Re: Fast linked list
From: Murrgon (murrgon_at_hotmail.com)
Date: Thu, 23 Dec 2004 11:50:06 -0500
Mark Randall wrote:
> However, in my experience allocating large chunks of memory and copying the
> contents is a hidiously slow process compared to a linked list.
> While I understand that end-to-end enumeration is speed critical, this leads
> me to presume that there must be a large amount of data and as such, arrays
> would be somewhat slow in the process of adding. While not an essential
> requirement as stated it must be considered for over-all system performance.
> Typically, with some form of LL | DLL implimentation you already have your
> next location available from the last, or you must call a function
> I agree, vector would be quick, provided you allocated sufficent space
> beforehand for all the elements because as you know, in such an event the
> old array is deallocated and a new one is created each time.
> While I understand LL's are my personal preference for situations like this,
> as the processor (at least Intel) seems to work best allocating small
> amounts of memory rather than huge chunks of it. But that is for the most
> part irrelevant in this case.
> As far as vector goes, yes, useful - its speed is in its pointer addition.
> However, for end-to-end, you already know the next item of a Purely Linked
> List as soon as you have the previous one, there is no need to recalculate
> it from the base. Downside, an extra 4 bytes (LL) or 8 bytes (DLL).
Actually, random insertions into a vector/dynamic array are not as slow
as one is lead to believe. The thing most algorithms courses never even
mention is cache, which can make a world of difference in how your data
structure is used.
Consider a linked list that stores pointers, or integers if you prefer.
Now insert 10000 elements into the list in sorted order (i.e. random
insertions into arbitrary locations in the list). One of the main
features of a list is that it nicely handles inserting a new element
at the front, middle and back of the sequence. Or does it?
Inserting in the front of the list is a no brainer and is O(1) time.
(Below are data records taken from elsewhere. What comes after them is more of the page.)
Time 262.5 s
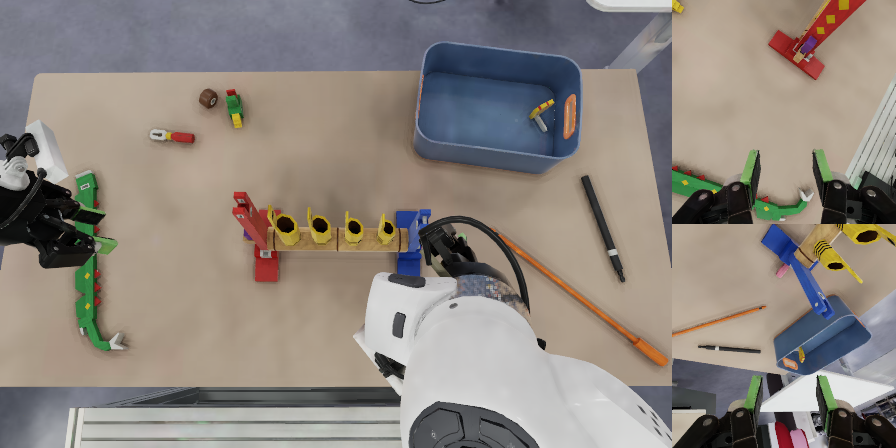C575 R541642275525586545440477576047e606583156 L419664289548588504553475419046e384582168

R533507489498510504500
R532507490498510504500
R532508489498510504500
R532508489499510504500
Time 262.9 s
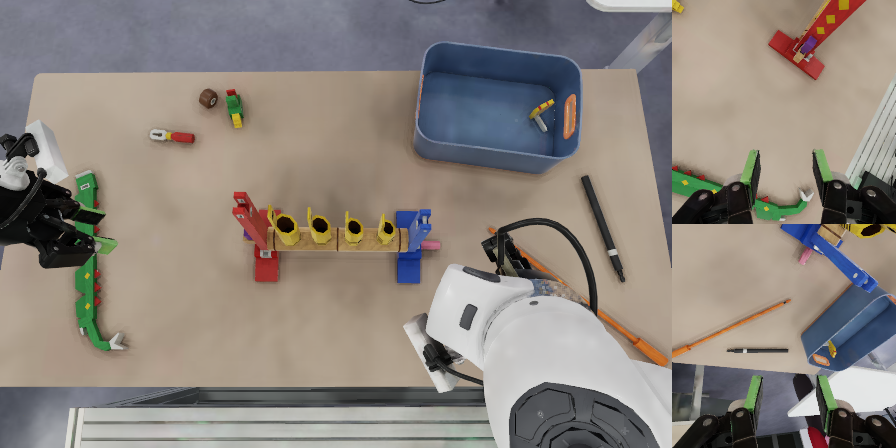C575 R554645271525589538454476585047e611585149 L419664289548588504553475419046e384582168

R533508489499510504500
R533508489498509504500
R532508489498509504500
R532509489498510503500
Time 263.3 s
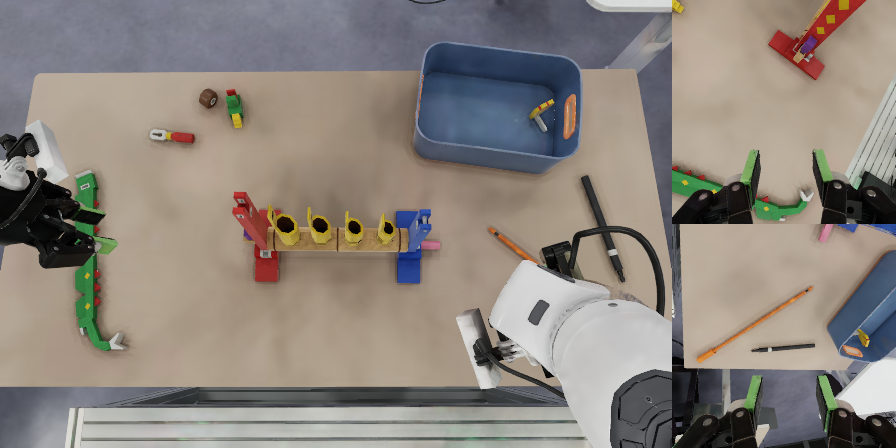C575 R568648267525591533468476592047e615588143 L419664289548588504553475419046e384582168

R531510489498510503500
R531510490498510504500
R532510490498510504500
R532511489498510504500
If you store the tail of the list as well, inserting at the back is
O(1) as well, otherwise it will be O(n). Inserting in the middle is
worst case O(n). This is the kind of stuff they tell you in your
algorithms course. What they fail to mention is that for *every*
traversal from one list cell to the next, you are extremely likely
to cause a cache miss. This kills your performance. So although you
have fast memory allocation and insertion itself, the traversal is the
pits because you are jumping all over memory.
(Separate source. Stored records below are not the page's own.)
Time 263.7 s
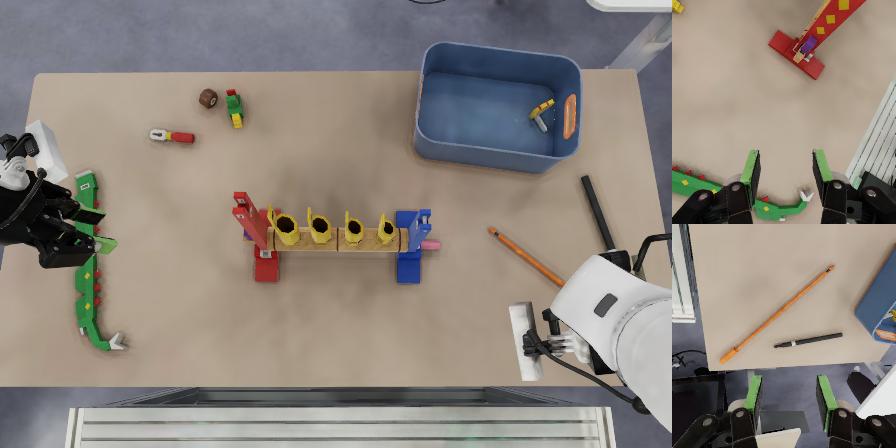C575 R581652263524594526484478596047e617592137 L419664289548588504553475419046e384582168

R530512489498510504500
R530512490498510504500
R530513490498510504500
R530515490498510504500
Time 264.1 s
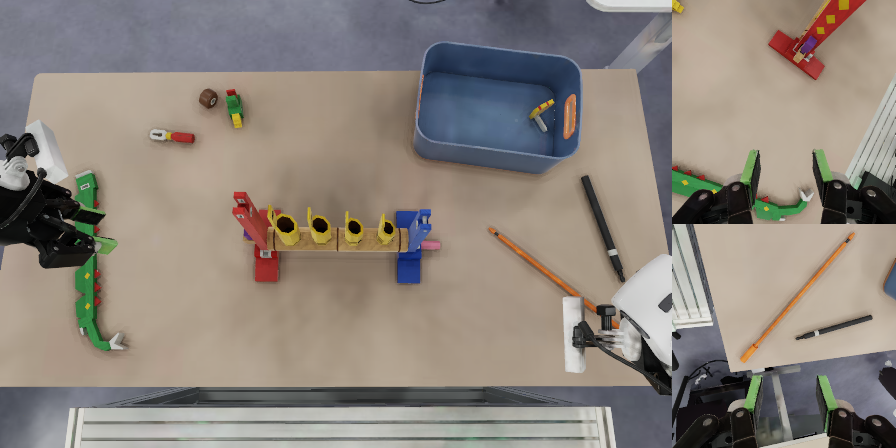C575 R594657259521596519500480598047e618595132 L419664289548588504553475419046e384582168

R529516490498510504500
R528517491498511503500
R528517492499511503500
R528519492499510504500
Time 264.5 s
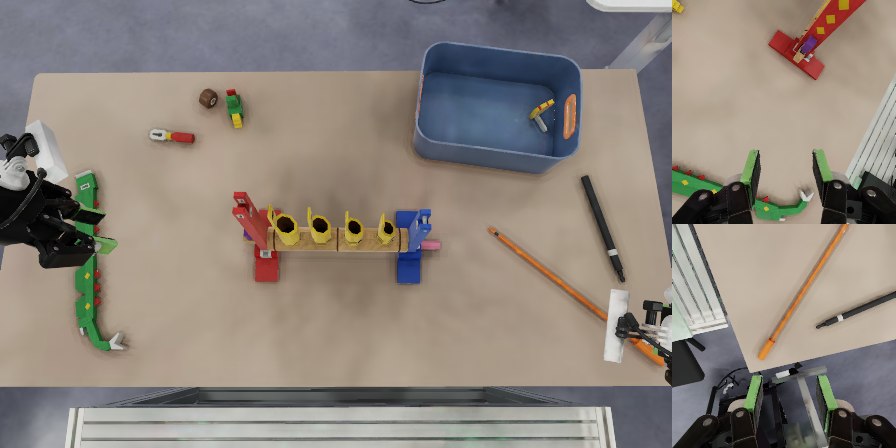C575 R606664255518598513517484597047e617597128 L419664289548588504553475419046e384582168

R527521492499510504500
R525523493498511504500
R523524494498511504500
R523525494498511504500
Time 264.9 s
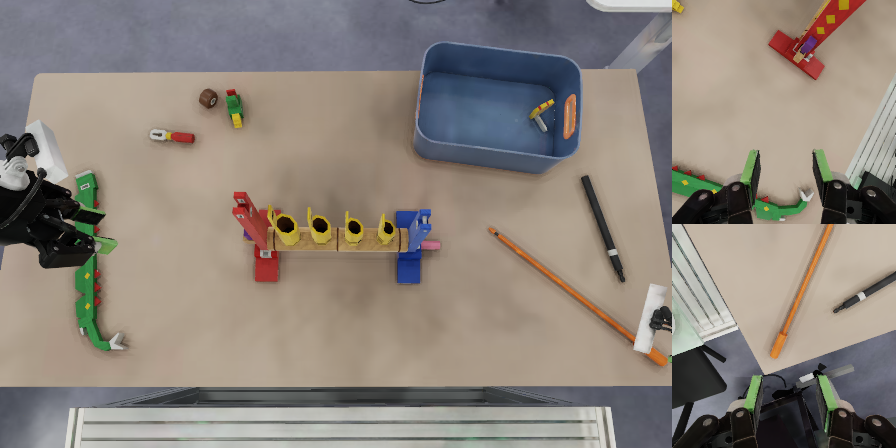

Now consider a dynamic array/vector. If we do the same thing and
insert 10000 pointers/integers in random locations in the array
something interesting happens. First off, inserting in the middle
of the array will cause a mass copy of all proceeding elements
down one array index. This may seem like it would be time consuming
but in reality, when you take the cache into consideration, it does
The reason it doesn't take as long as you think is because the copy
will happen in cache memory (at least until the array becomes larger
than the size of the cache). Arrays store elements in a continuous
block of memory and reading/writing through memory in a linear
fashion is exactly what the cache was made to speed up. This also
means that when you need to traverse the array, it is just about as
fast as you can get; each element is next to each other in memory so
you don't incurr nearly as many cache misses.
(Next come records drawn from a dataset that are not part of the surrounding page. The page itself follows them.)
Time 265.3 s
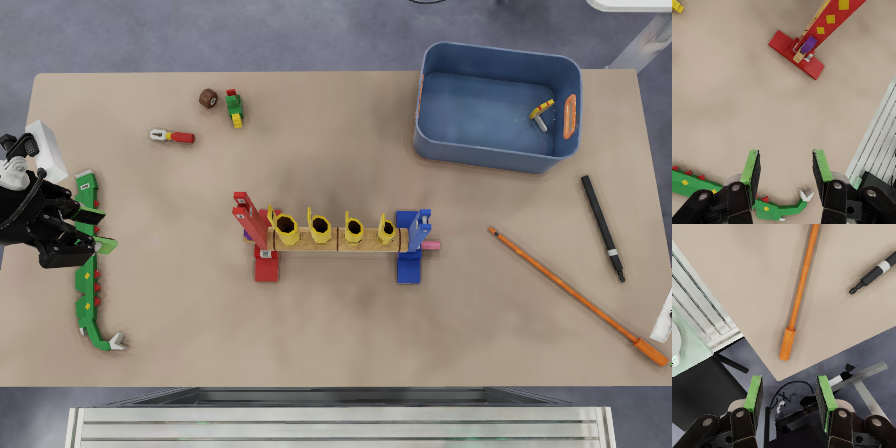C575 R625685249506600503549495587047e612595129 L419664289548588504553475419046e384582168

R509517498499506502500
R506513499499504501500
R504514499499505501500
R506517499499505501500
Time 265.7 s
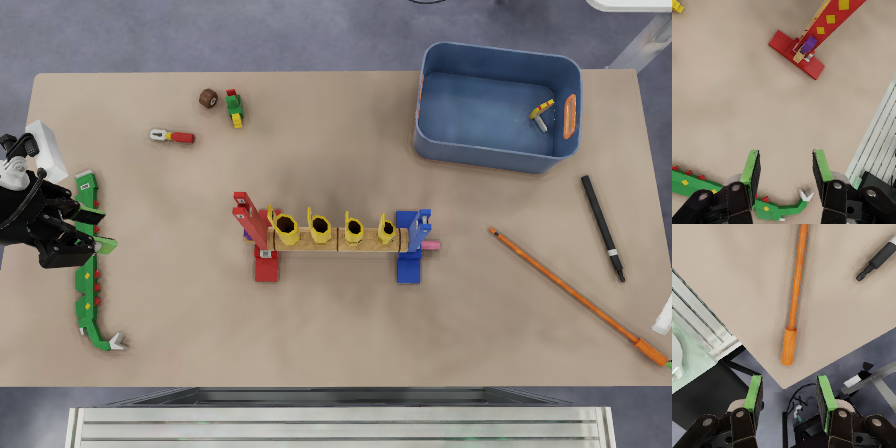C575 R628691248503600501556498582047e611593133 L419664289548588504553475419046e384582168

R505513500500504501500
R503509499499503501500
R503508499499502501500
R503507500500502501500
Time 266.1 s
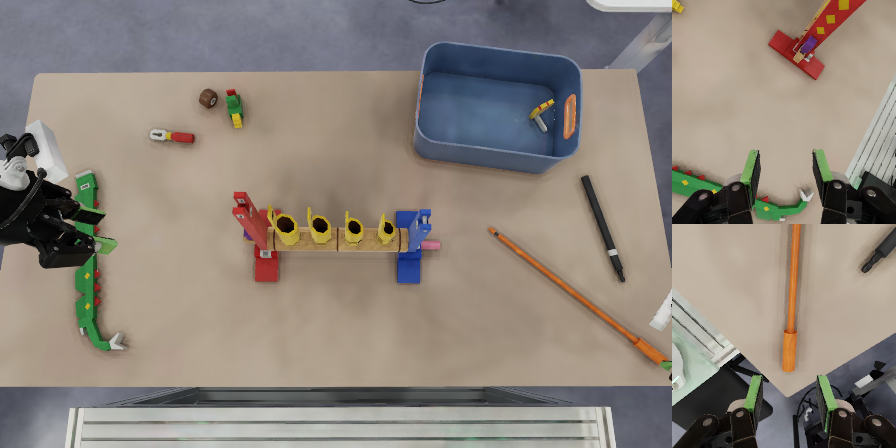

So what do you think happens when the size of your data structure
exceeds the size of the cache? Well, as far as the array/vector
goes, it just caches it in chunks and you hardly notice any
difference in preformance. The linked list however takes a big
hit because it is cache unfriendly and continously iterating over
elements within in the list to either do insertions or just
general iteration just kills the cache.
If you want to compare speeds, random insertions into an array and
random insertions into a list are just about equivalent in time
until you hit the cache boundary. Then the array takes over in
speed. That seems counter intuitive, I know. I thought so too.
I don't know if you can find it, but there was a lecture at the
GDC in 2001 called "Cache Conscious Coding". The lecturer had
some hard numbers on speed differences between lists and arrays.
Ultimately, it boils down to this: if iteration is most important
some type of array is the best way to go. You also don't incurr
the extra overhead of having to store extra pointers in your